Никифор Григорьевич остановился у занавески, и, услышав ласковый голос, подумал:
«Господи, бедные. И Федора Петровича как жалко, он совсем молодой еще, сорока не было,
а Пете – семнадцать. Что же эта смута с нами сделала, вон, вся страна в разоре лежит, то
поляки, то шведы, то самозванцы какие-то? При Борисе Федоровиче хоть и головы рубили,
направо и налево, а все ж больше порядка было, хотя нам, конечно, - мужчина чуть
усмехнулся, - сия смута только на руку.
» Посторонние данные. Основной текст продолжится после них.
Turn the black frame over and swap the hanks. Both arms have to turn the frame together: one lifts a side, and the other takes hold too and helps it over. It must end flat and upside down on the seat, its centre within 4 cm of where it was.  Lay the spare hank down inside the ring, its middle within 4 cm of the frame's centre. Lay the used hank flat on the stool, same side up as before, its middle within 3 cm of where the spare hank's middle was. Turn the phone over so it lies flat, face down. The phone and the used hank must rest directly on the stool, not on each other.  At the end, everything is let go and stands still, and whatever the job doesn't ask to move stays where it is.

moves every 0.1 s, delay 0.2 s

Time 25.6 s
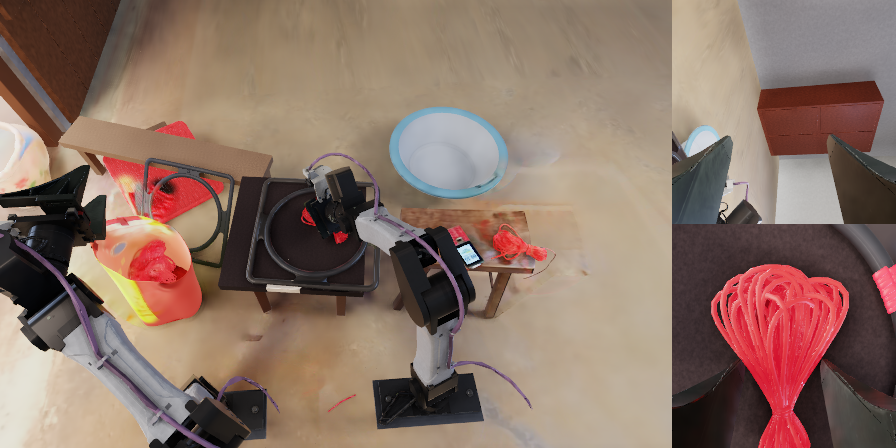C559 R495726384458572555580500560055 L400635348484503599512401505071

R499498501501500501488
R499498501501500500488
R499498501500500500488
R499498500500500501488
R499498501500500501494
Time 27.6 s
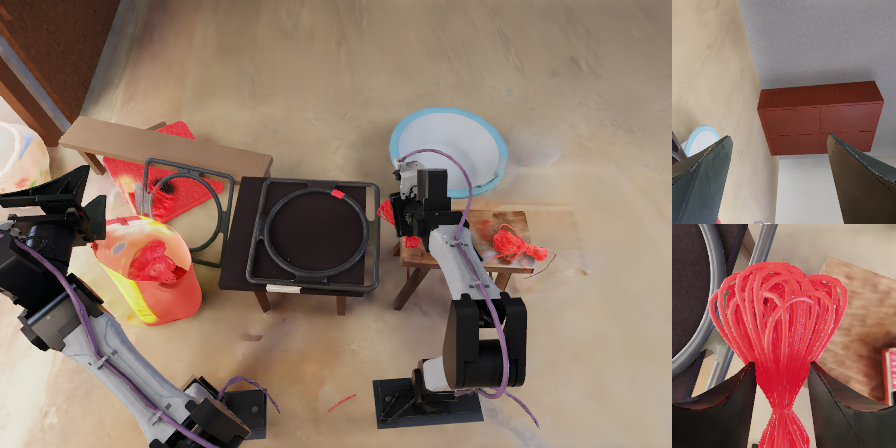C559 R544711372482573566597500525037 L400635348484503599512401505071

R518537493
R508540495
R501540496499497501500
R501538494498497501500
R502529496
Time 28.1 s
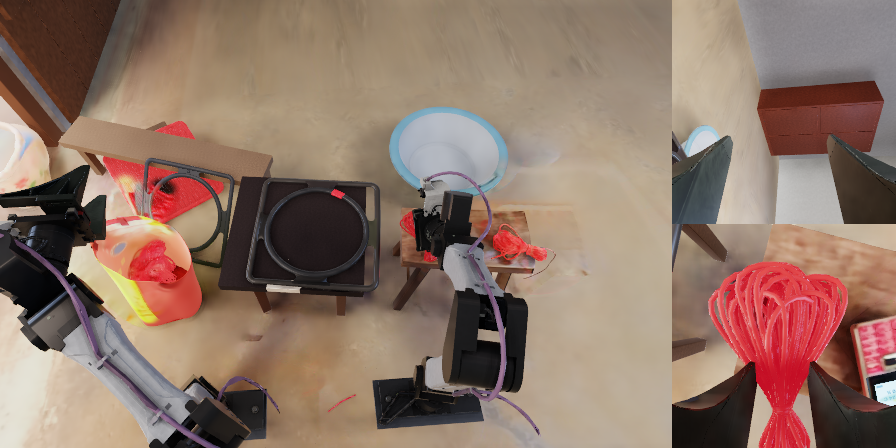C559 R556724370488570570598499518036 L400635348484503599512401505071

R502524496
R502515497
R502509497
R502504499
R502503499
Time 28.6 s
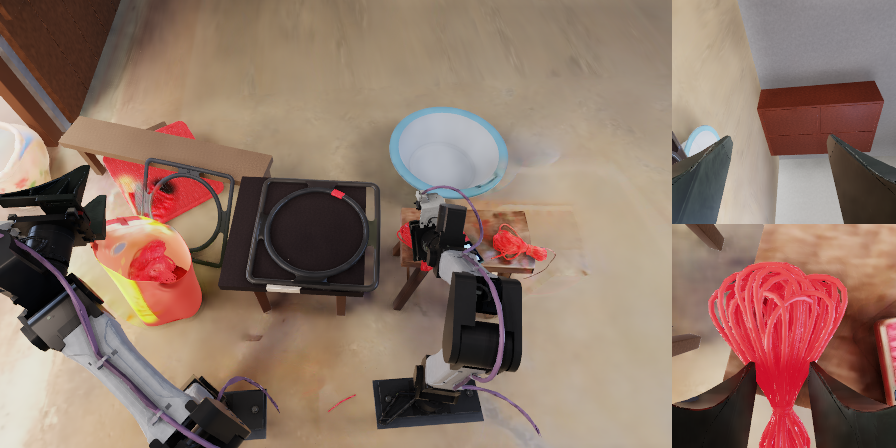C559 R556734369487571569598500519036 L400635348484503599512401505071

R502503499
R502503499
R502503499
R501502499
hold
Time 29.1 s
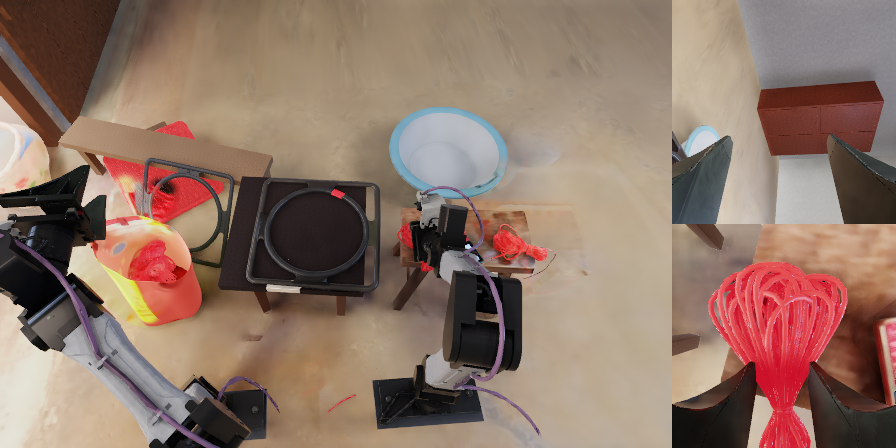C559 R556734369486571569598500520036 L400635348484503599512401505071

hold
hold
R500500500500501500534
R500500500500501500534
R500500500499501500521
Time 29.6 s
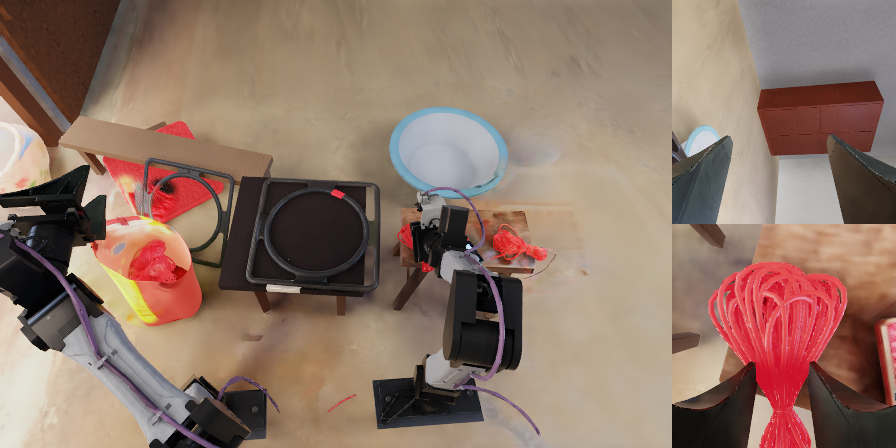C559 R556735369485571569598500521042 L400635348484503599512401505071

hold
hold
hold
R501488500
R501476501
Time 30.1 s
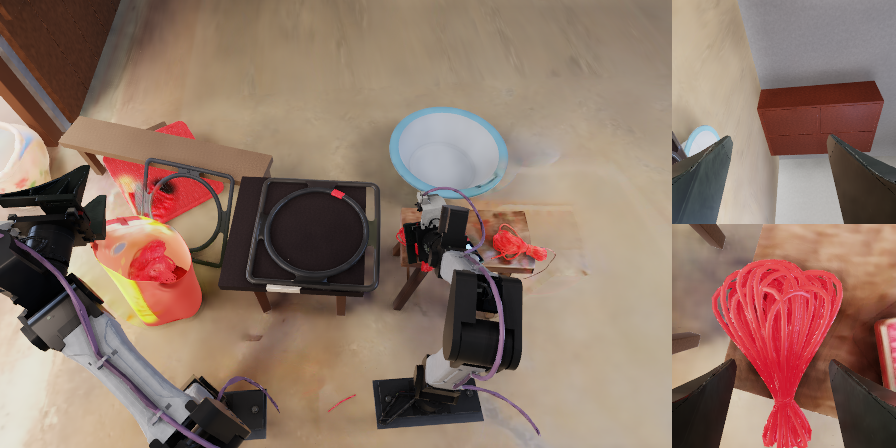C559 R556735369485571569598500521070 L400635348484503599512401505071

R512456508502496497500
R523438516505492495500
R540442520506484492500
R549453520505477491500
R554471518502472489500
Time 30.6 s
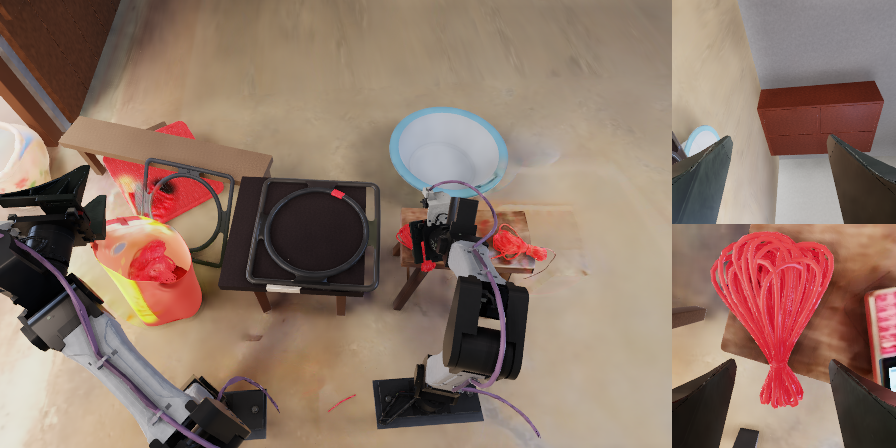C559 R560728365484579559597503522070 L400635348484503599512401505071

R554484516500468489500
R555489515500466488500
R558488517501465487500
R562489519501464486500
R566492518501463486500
Эх, приехал бы Михайло Данилович, вот он быстро
бы тут порядок навел».
Никифор Григорьевич осторожно покашлял и сказал, не отдергивая занавески: «Михайло
Никтитич велел передать, что завтра на рассвете вас разбудит, он вместе с возком приедет.
Так что спите спокойно».
-Хорошо, - отозвалась Марья и мужчина вздохнул: «Господи, бедное дитя, и мать умом
тронулась, и отца с братом потеряла. Пошлю Гришу в Крестовоздвиженский монастырь, с
деньгами, пущай Федора Петровича и Петю поминают, души-то их устроить надо».
Он еще раз перекрестился, и, неслышно ступая, пошел к себе в горницу.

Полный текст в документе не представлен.